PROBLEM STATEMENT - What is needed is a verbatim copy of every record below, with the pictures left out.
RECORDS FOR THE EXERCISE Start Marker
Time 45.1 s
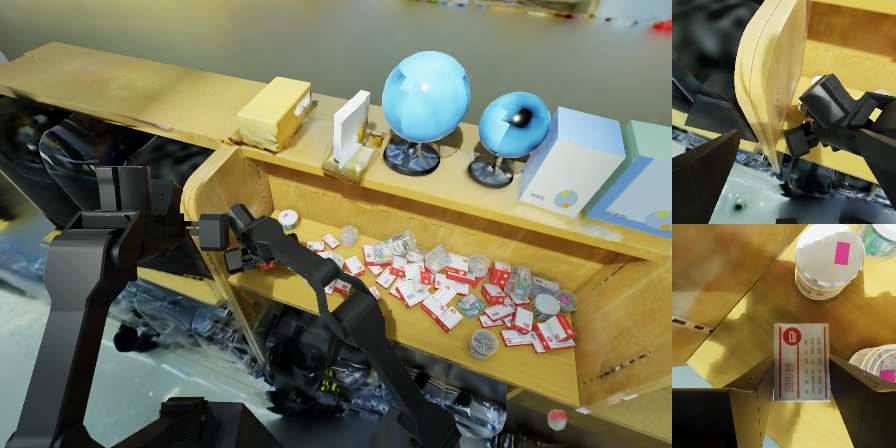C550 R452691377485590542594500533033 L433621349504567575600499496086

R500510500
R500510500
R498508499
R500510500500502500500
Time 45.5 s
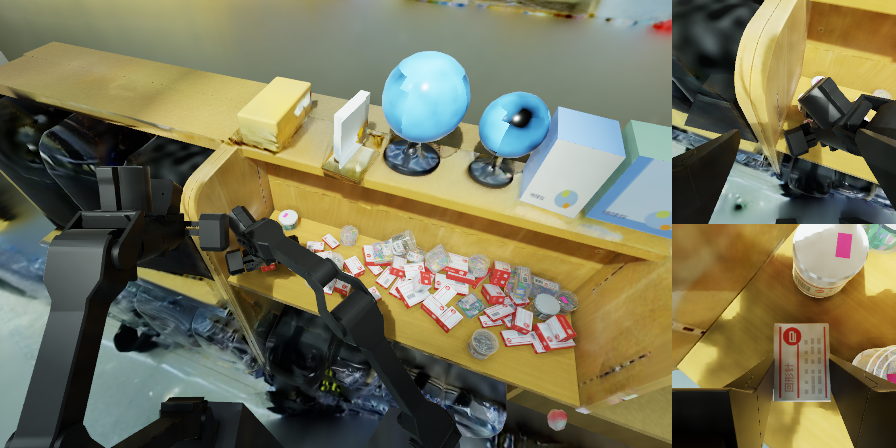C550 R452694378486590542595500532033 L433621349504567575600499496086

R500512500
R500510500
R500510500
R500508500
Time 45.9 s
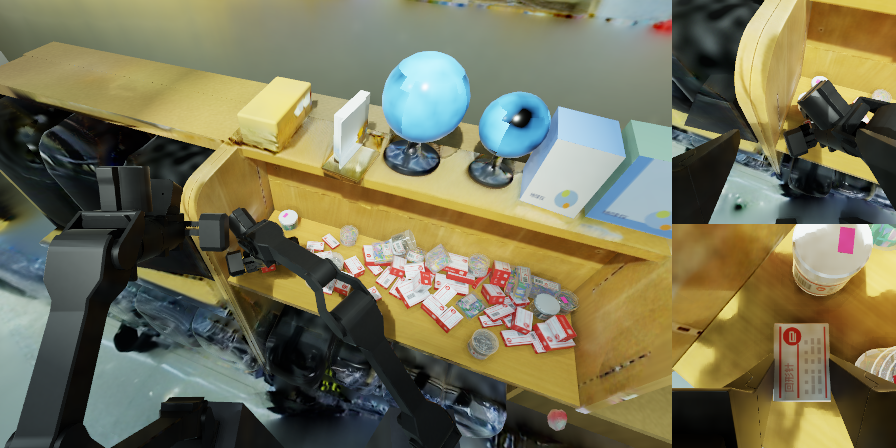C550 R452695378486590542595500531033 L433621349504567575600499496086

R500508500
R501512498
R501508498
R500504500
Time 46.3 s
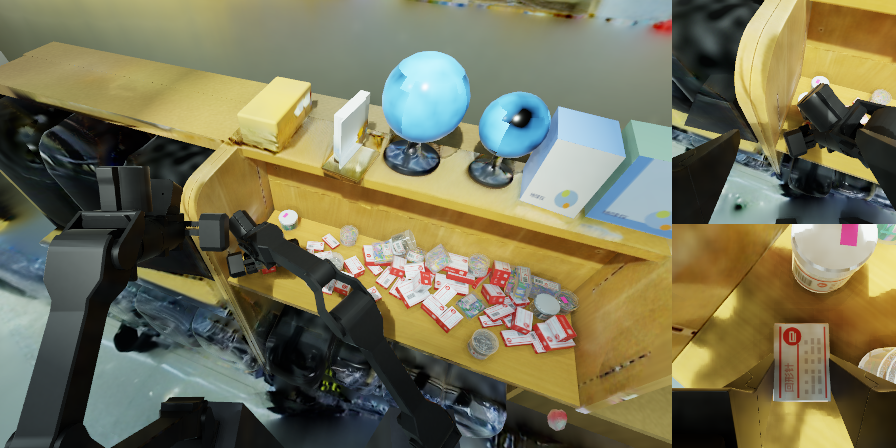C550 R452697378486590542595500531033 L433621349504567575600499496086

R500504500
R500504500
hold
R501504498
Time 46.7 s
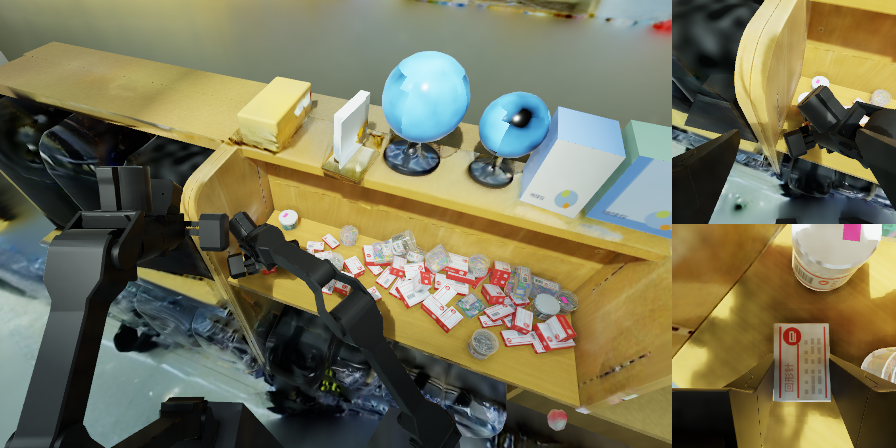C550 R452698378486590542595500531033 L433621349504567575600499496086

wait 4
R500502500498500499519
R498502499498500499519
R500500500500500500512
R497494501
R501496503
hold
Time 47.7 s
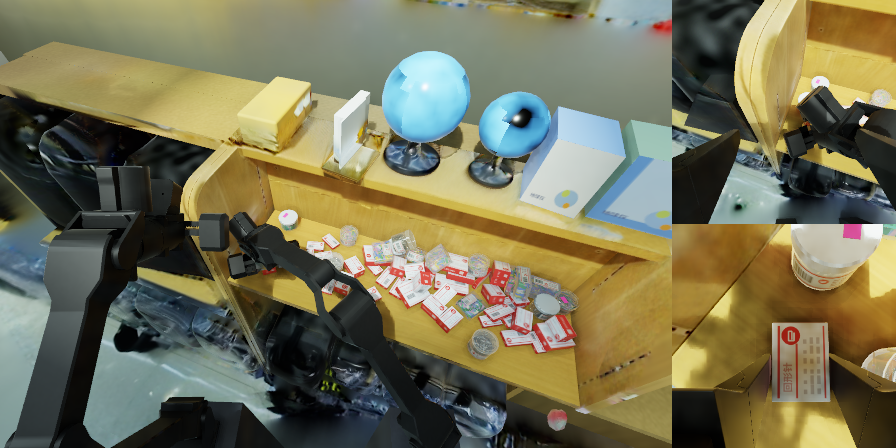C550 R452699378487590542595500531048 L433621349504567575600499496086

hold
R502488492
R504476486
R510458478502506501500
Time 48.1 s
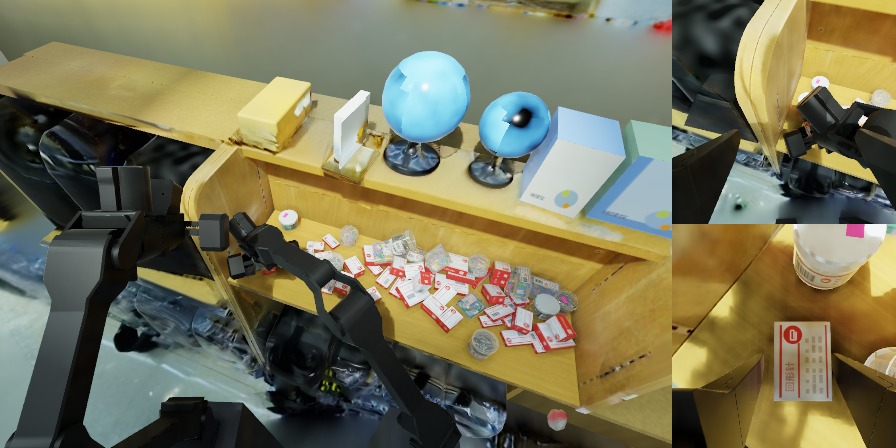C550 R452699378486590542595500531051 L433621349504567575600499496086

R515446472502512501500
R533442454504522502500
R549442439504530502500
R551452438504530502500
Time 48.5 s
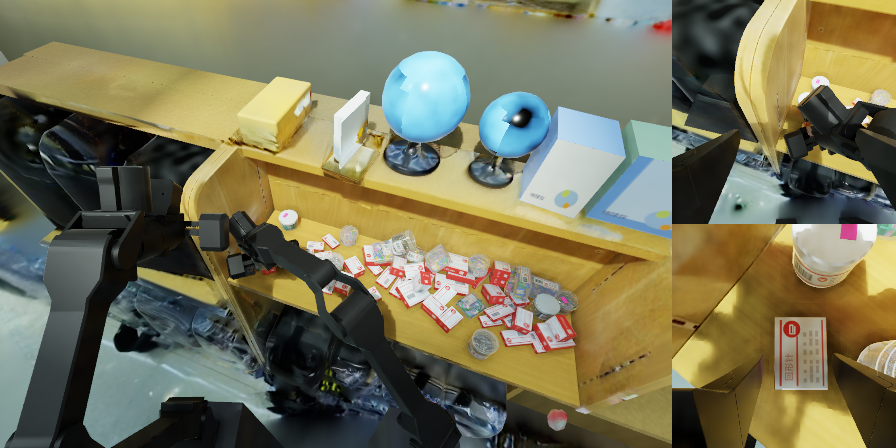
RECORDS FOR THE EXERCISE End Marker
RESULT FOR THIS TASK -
Time 45.1 s
C550 R452691377485590542594500533033 L433621349504567575600499496086

R500510500
R500510500
R498508499
R500510500500502500500
Time 45.5 s
C550 R452694378486590542595500532033 L433621349504567575600499496086

R500512500
R500510500
R500510500
R500508500
Time 45.9 s
C550 R452695378486590542595500531033 L433621349504567575600499496086

R500508500
R501512498
R501508498
R500504500
Time 46.3 s
C550 R452697378486590542595500531033 L433621349504567575600499496086

R500504500
R500504500
hold
R501504498
Time 46.7 s
C550 R452698378486590542595500531033 L433621349504567575600499496086

wait 4
R500502500498500499519
R498502499498500499519
R500500500500500500512
R497494501
R501496503
hold
Time 47.7 s
C550 R452699378487590542595500531048 L433621349504567575600499496086

hold
R502488492
R504476486
R510458478502506501500
Time 48.1 s
C550 R452699378486590542595500531051 L433621349504567575600499496086

R515446472502512501500
R533442454504522502500
R549442439504530502500
R551452438504530502500
Time 48.5 s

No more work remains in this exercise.